As the holidays approach, so does the time to curl up with beautiful and necessary books like Honey from the Lion, Matthew Neil Null’s debut novel from Lookout Books. The book, about a rebellion at a logging company in the West Virginia Alleghenies, is both lyrical and suspenseful, an elegy to the ecological devastation and human tragedy behind the Gilded Age.
Our solstice gift to you is an annotated soundscape for the book, expertly produced by folklorist, writer, media producer, and Ecotone contributor Emily Hilliard. Listen to the sounds of crows, trains, and fiddles and imagine yourself right into the world of Honey from the Lion.
0:00 Environmental sounds: Crows, great blue herons, steam trains, crosscut saw, axes.
An overture to situate us in place aurally.

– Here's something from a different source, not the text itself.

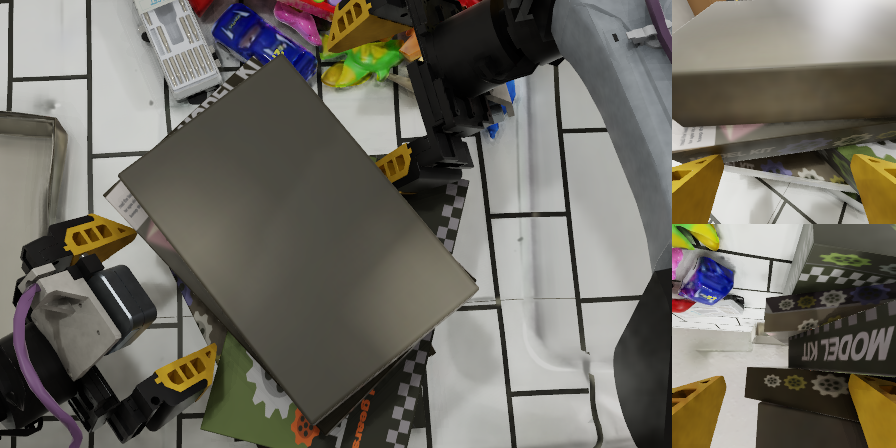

1:22 “On Johnny Mitchell’s Train” by Jerry Byrne, recorded by George Gershon Korson at Buck Run, Pennsylvania, 1946. Song from the 1902 Anthracite miner strike. Via the Library of Congress.
The 1902 strike by the United Mine Workers of America in the anthracite coal fields of eastern Pennsylvania was supported by nearly 80 percent of miners in the area, and it would have been fresh in the minds of the timber companies and loggers represented in Honey from the Lion. The character Judge Randolph is said to have studied the strike, fearing the power of unions: “There’s always a copperhead in the woodpile.”